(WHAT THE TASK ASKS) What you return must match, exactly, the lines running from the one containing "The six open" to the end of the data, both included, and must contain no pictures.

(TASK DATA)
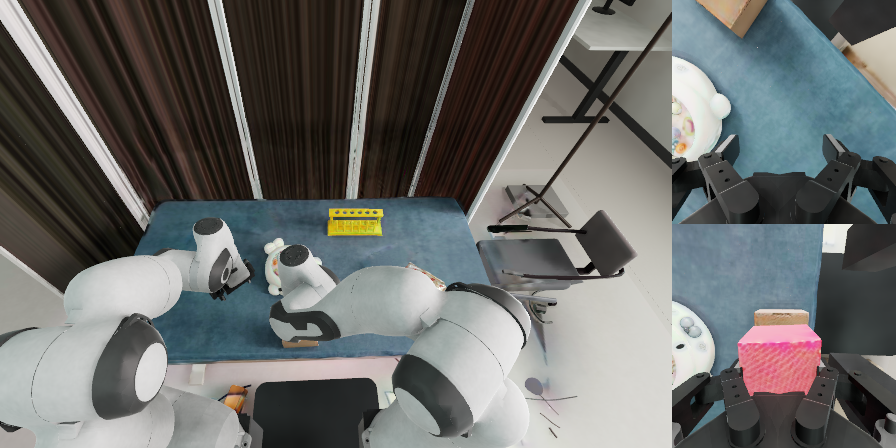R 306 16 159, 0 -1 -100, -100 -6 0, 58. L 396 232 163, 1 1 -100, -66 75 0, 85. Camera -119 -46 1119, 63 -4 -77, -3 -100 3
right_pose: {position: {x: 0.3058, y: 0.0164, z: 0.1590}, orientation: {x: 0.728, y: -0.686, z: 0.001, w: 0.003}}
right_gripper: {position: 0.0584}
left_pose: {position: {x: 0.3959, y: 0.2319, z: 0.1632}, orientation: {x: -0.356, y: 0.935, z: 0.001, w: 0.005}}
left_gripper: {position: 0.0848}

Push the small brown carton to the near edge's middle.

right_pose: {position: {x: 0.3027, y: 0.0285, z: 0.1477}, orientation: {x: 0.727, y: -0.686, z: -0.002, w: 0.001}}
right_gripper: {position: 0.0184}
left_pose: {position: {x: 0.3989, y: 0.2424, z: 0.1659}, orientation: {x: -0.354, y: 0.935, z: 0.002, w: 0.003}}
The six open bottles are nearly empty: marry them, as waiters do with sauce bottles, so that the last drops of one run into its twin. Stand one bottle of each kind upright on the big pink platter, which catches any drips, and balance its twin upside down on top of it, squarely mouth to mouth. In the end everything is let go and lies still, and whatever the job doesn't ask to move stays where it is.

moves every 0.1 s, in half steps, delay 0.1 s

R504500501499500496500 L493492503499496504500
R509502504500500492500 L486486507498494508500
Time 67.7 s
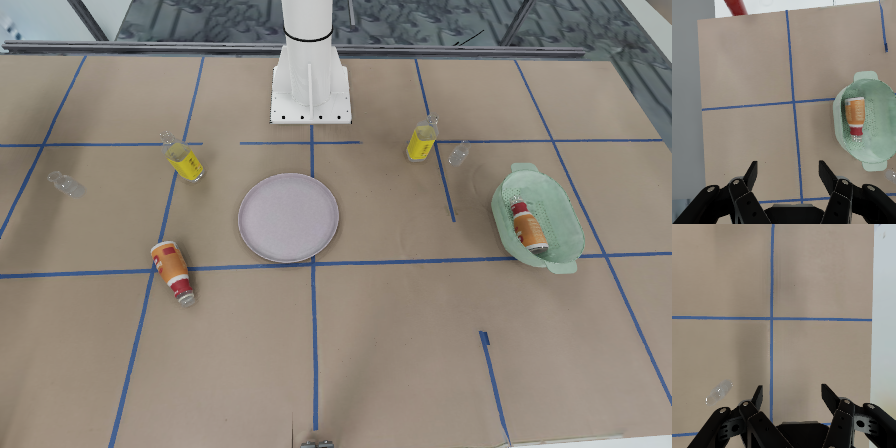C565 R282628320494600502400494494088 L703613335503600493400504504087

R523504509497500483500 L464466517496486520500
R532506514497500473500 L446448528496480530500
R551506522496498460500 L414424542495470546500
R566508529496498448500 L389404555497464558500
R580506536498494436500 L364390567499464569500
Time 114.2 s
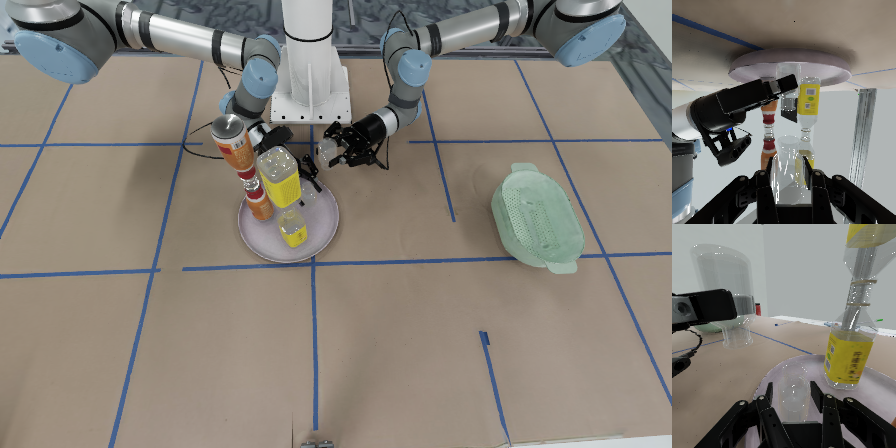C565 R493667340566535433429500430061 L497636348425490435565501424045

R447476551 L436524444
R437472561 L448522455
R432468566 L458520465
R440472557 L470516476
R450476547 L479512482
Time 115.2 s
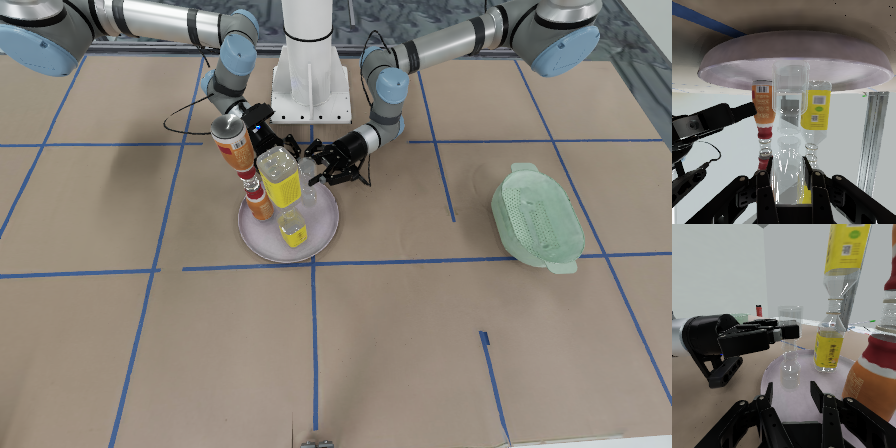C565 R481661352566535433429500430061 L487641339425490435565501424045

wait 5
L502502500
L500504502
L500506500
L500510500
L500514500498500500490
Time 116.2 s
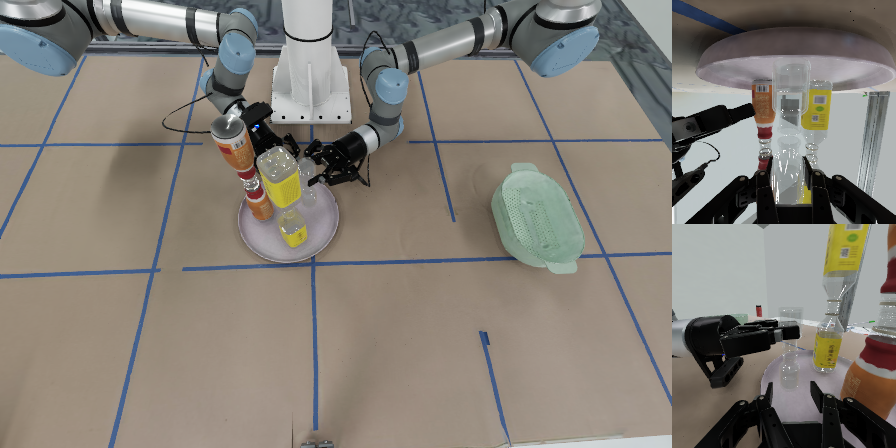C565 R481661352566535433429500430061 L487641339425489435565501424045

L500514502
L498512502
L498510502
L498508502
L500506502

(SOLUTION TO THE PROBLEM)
The six open bottles are nearly empty: marry them, as waiters do with sauce bottles, so that the last drops of one run into its twin. Stand one bottle of each kind upright on the big pink platter, which catches any drips, and balance its twin upside down on top of it, squarely mouth to mouth. In the end everything is let go and lies still, and whatever the job doesn't ask to move stays where it is.

moves every 0.1 s, in half steps, delay 0.1 s

R504500501499500496500 L493492503499496504500
R509502504500500492500 L486486507498494508500
Time 67.7 s
C565 R282628320494600502400494494088 L703613335503600493400504504087

R523504509497500483500 L464466517496486520500
R532506514497500473500 L446448528496480530500
R551506522496498460500 L414424542495470546500
R566508529496498448500 L389404555497464558500
R580506536498494436500 L364390567499464569500
Time 114.2 s
C565 R493667340566535433429500430061 L497636348425490435565501424045

R447476551 L436524444
R437472561 L448522455
R432468566 L458520465
R440472557 L470516476
R450476547 L479512482
Time 115.2 s
C565 R481661352566535433429500430061 L487641339425490435565501424045

wait 5
L502502500
L500504502
L500506500
L500510500
L500514500498500500490
Time 116.2 s
C565 R481661352566535433429500430061 L487641339425489435565501424045

L500514502
L498512502
L498510502
L498508502
L500506502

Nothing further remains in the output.